DBS-related changes in UPDRS-III scores vs. DBS metrics
The improvement in PD motor symptoms due to DBS was calculated by subtracting the UPDRS-III scores obtained from the patients in DBS-on condition from the ones obtained in DBS-OFF condition. Resulting differences with corresponding DBS metrics (Table 3) were included in a correlation analysis. Table 6 shows the pairwise correlation coefficients with statistically significant ones written in bold. Considering the left-brain DBS metrics, we firstly identified significant and positive correlations between gait improvement and the percentages of stimulated GP-STN, STN-GP, M1-HDP, premotor-HDP, and SMA-HDP pathways in the left hemisphere (r = 0.65, 0.64, 0.66, 0.67, and 0.69 in the same order, p <0.01, Table 6). The percentage of stimulated M1-HDP, premotor-HDP, and SMA-HDP pathways in the left hemisphere were also associated with improved axial symptoms (r = 0.56, 0.56 and 0.57 in the same order, p <0.04, Table 6). Secondly, there was a significant positive relationship between total left VTA and improvement in gait (r = 0.67, p <0.009, Table 6), as well as axial scores (r = 0.62, p <0.02, Table 6). Gait improvement was also correlated with the VTA-STN overlapping volume in left hemisphere (r = 0.55, p <0.04, Table 6).

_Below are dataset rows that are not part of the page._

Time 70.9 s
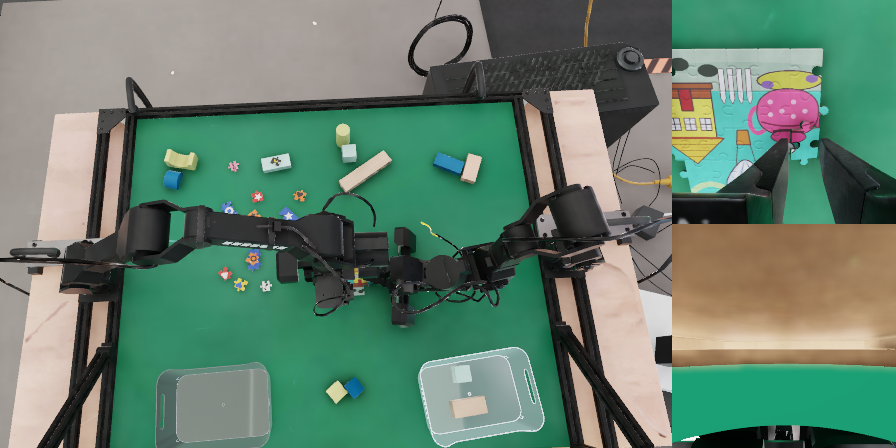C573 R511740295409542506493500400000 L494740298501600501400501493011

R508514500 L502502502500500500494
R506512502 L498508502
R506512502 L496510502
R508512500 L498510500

Another significant correlation was identified between the rigidity improvement in the right body and the contralateral VTA-STN difference along the z-axis (r = 0.67, p <0.009, Table 6). This relationship suggests a link between decreased severity of rigidity in the right body and dorsal location of VTA with respect to the contralateral STN.
Considering the right-brain DBS metrics, we detected that left-sided tremor improvement was positively correlated with VTA-STN differences along the y-axis (r = 0.67, p <0.009, Table 6) and z-axis (r = 0.55, p <0.04, Table 6). These correlations suggest that decline in severity of left-sided tremor was associated with more anterior and dorsal placement of VTA with respect to the contralateral STN. Improved right-sided rigidity was also related to the dorsal location of VTA in the ipsilateral hemisphere (r = .58, p <0.03, Table 6). Lastly, decrease in total left-sided UPDRS-III scores were positively correlated with percent activated right premotor-HDP pathway (r = 0.58, p <0.03, Table 6) and the VTA-STN overlapping volume (r = 0.56, p <0.04, Table 6).